In my previous job I was overseeing a project which involved scraping a large publicly traded e-commerce site to find interesting information to support investment decisions. The problem was that everyone on the street was also scraping the same site. Our code was top notch and having done this before we were able to avoid common pitfalls and our system was gathering oodles of potentially useful data. Faced with all this data one of my developers had a tough time working out where to start the inference process. Sure, there are obvious places, like predicting revenue from site activity, but they are obvious. So obvious that even the sell-side researchers were doing it. Faced with the task of finding something less obvious, my advice to my colleague was to pick a pair of columns at random and come up with a model for the dynamics of the relationship. In such an exercise one picks the boring stuff, like transaction numbers instead of transaction values - and begins decoding from there. The goal is to look at the data sideways and see if anything interesting pops up.

Most often this fails. But it is a good way of breaking out of the data rut. When I do this exercise, I typically find myself desperate for one other set of observations to help explain what I am seeing. While the result may be boring, it is not failure as it gives you a direction with which to approach the data.

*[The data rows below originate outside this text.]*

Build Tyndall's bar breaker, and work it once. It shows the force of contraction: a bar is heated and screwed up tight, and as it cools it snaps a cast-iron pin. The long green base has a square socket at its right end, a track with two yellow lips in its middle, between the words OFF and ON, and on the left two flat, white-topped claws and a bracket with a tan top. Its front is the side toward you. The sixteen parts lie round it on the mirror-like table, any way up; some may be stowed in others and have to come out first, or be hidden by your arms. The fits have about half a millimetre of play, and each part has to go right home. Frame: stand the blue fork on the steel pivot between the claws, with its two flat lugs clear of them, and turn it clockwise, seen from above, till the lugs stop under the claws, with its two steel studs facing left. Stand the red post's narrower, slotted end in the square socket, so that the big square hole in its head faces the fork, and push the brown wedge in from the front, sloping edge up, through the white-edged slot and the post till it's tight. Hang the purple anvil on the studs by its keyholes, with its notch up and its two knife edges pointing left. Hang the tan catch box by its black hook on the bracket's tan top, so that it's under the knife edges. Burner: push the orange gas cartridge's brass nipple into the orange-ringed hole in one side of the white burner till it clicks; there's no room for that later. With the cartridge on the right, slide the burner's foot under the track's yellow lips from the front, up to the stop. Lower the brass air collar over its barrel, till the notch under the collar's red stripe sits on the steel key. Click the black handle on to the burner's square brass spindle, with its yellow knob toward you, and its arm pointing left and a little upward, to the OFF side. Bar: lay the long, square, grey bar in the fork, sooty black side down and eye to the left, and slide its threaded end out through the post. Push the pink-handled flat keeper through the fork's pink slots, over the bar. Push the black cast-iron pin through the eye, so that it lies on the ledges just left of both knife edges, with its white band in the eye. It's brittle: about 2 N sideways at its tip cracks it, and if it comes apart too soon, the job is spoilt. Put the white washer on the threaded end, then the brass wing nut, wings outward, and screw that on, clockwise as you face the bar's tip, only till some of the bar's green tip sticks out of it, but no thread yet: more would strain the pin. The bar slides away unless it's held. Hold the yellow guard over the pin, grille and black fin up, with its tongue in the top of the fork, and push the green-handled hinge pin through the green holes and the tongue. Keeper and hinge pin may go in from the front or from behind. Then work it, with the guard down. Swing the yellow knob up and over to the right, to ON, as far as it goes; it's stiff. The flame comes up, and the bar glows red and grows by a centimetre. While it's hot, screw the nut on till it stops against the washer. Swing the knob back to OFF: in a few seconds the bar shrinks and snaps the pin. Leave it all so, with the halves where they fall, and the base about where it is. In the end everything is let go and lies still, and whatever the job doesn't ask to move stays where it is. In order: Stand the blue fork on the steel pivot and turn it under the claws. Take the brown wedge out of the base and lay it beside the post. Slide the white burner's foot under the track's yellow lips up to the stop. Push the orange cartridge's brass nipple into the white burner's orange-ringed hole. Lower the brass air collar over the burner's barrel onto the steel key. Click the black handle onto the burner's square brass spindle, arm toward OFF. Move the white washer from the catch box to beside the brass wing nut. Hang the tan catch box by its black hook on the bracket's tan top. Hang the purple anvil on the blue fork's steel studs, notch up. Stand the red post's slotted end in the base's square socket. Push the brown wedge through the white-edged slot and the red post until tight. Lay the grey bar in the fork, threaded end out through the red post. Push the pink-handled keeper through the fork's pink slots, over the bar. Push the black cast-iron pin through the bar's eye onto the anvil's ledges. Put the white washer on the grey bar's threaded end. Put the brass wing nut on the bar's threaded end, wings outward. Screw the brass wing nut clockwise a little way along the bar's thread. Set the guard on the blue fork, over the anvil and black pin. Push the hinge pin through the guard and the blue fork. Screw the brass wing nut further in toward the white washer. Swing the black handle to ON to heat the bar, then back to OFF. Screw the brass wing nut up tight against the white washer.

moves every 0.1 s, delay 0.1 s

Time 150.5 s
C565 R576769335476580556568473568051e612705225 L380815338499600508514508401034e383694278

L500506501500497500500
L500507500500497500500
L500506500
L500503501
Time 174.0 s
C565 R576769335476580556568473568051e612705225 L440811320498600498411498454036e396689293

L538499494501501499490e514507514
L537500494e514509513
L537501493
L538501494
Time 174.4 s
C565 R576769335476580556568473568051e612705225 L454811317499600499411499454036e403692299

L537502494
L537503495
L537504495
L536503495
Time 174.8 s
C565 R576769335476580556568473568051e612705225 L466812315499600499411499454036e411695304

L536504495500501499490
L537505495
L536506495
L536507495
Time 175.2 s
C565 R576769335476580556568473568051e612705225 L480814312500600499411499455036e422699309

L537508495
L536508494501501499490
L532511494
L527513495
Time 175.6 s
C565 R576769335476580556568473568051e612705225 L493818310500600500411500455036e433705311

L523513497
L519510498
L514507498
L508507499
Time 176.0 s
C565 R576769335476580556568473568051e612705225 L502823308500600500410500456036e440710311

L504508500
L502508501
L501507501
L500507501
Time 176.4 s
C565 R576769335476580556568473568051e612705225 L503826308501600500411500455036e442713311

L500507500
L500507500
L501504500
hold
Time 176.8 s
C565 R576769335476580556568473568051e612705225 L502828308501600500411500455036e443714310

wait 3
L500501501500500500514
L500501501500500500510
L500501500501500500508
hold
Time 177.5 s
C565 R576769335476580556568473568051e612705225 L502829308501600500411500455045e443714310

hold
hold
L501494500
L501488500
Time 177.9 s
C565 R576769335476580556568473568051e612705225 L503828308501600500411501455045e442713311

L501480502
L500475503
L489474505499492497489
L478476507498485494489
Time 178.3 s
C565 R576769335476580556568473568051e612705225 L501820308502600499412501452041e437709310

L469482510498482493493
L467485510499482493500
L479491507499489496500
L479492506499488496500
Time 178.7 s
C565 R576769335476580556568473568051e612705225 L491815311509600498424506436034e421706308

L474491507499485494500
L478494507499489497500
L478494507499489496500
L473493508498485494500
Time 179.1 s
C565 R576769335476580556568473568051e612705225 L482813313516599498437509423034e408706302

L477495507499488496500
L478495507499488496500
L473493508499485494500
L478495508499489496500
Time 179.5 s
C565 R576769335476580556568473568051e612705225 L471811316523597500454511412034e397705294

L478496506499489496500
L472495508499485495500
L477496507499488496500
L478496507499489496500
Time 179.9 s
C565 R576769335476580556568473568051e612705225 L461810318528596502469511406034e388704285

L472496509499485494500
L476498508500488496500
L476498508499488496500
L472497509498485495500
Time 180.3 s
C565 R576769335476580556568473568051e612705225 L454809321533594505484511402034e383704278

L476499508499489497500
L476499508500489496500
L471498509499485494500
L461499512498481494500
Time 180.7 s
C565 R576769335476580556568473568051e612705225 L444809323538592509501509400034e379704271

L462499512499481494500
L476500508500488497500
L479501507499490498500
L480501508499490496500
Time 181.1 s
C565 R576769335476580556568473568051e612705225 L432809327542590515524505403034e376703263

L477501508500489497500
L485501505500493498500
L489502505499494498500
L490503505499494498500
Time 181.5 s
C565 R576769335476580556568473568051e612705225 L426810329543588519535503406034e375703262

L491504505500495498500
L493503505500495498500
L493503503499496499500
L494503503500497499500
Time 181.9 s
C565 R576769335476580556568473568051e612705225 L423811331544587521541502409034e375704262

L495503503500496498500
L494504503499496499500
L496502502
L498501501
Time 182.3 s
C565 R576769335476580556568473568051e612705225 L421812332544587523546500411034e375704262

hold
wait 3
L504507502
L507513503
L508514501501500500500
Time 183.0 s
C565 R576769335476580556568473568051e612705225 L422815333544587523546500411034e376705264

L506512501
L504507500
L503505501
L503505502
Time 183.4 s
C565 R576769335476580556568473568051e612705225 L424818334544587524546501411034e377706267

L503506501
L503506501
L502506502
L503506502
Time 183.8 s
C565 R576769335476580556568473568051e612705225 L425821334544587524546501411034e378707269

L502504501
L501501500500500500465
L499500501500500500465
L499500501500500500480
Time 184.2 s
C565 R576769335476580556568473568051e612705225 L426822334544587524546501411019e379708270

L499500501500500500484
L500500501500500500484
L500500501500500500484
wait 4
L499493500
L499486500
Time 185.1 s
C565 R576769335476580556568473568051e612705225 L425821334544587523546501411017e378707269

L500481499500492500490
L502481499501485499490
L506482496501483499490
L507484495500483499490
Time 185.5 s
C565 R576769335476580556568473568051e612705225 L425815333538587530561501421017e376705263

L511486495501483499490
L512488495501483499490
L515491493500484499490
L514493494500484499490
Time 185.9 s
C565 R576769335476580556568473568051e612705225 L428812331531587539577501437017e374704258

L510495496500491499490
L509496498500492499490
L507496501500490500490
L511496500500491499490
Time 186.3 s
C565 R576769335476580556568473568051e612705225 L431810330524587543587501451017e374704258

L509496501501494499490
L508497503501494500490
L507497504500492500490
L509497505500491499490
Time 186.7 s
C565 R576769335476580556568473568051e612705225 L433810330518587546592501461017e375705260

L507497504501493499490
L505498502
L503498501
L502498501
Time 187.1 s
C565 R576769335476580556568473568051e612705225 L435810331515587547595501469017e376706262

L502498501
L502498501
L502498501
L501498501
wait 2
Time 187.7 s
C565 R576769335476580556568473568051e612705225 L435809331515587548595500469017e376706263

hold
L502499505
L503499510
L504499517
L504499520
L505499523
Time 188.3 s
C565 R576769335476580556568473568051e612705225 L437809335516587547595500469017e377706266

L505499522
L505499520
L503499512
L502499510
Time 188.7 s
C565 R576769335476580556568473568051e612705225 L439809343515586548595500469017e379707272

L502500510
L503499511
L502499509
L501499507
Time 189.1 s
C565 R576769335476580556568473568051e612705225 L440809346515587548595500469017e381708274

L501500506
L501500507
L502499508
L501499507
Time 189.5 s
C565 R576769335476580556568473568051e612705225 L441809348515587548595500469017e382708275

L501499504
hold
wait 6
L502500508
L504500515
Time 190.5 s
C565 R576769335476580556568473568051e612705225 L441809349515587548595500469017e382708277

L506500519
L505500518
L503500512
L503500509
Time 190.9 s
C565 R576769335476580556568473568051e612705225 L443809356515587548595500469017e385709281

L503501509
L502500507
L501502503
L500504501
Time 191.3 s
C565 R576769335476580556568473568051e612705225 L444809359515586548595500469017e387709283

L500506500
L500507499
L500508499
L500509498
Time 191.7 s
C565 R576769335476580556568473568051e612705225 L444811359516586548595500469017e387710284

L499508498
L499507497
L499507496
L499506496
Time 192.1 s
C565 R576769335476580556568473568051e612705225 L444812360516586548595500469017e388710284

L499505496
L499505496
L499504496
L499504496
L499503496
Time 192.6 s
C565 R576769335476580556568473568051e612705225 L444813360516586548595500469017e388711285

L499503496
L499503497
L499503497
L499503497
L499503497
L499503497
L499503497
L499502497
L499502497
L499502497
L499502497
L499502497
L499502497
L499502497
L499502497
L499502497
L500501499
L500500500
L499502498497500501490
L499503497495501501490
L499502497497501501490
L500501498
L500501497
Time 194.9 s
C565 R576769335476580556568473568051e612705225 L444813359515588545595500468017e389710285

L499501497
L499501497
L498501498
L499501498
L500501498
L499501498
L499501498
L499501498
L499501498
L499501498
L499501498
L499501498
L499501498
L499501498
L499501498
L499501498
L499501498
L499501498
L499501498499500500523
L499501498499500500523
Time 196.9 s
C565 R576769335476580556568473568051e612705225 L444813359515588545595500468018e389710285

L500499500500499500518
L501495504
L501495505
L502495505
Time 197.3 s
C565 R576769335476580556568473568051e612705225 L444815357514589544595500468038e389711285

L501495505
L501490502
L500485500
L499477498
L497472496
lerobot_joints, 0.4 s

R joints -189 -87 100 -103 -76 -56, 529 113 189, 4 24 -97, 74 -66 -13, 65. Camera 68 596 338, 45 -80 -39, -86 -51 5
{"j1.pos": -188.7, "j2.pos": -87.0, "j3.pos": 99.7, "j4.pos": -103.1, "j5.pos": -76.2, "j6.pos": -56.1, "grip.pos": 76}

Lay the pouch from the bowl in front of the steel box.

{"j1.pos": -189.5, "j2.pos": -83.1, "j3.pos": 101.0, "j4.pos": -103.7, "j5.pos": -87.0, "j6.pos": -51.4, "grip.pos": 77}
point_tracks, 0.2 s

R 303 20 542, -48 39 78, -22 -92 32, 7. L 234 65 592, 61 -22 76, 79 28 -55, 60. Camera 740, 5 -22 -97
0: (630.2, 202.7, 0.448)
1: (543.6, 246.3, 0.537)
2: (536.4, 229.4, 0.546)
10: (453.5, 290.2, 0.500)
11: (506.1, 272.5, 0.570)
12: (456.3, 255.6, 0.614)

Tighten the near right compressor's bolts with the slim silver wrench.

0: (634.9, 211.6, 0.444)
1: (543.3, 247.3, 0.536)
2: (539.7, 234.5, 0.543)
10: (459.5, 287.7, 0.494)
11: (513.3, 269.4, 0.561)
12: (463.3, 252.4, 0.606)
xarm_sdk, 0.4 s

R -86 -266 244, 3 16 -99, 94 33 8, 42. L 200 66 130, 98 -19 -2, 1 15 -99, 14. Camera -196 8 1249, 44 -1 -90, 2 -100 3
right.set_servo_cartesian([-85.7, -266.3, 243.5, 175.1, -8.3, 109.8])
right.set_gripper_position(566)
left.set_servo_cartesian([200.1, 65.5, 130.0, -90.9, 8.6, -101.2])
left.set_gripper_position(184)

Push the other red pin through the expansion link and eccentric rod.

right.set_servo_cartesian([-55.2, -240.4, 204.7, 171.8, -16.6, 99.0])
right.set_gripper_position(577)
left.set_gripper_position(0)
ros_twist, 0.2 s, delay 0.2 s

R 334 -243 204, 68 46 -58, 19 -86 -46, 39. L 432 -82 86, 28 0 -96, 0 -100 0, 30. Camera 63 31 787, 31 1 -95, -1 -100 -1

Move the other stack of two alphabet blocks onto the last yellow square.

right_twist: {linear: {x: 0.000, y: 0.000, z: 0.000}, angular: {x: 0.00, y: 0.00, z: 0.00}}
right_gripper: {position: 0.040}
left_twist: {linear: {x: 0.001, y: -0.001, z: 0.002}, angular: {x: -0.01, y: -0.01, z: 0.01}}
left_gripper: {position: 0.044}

Currently I have a few projects that involve social networks in one shape or another. While my clients are generally looking for the standard orthogonal projection of the data, I can't resist the urge to look at things sideways.

A client was walking through the important data that they collect about social network activity, but when I talked with their developers they also mentioned in passing that they also collected profile pictures. Not for analysis, but for another part of their suite. Pictures. Cool. Thems be data. Excitedly I professed, as if I actually knew what I was talking about, that there is probably heaps of juicy stuff inside profile picture data. Intruiged at my own confidence I decided to tackle this by scraping 250,000 profile pictures from MySpace and grabbing a few key stats about each account. The first thing I wanted to examine was whether profile pictures in any way informed the number of friends that a user had. They do.

As I have other plans for this data, I didn't scrape MySpace with the complete intention of doing this project, thus only 19,214 of the images have associated friend lists. But this was enough to get started.

First off I wrote a short C program to calculate 32 features from each image. These features are pretty typical image processing functions, like size, average color levels, number of colors, smoothness, symmetry and a few keys points from the luminosity histogram. MySpace pictures tend to be a mix of faces, icons and general photos - to rougly help identify faces (without commiting to facial specific measures) I also calculate a subset of these values for the central portion of the image, including recording the location of vertical axis of greatest symmetry. Most of the values have been normalized to some image specific reference to increase variation and limit covariance, for example the average R,G,B values are expressed as a % of the images luminosity.

To get a sense of the variation of these features, I constructed an image based on the first two principal components of the feature space. At this point some kind folks on Twitter (starting with Mark Reid) pointed me towards t-distibuted stochastic neighborhood embedding. Someone mentioned that I could simply forgoe my feature calculation code and simply use tSNE on the pixel data, which sounded exciting, but after reading the paper I decided against it. In the paper the authors do demonstrate this technique, but their first step after reading in the pixel data is to perform PCA to reduce the dimensionality of the problem. And their image set was much more well behaved than the images I was working with. Maybe I'll take another look at tSNE in this context when I next have some free time.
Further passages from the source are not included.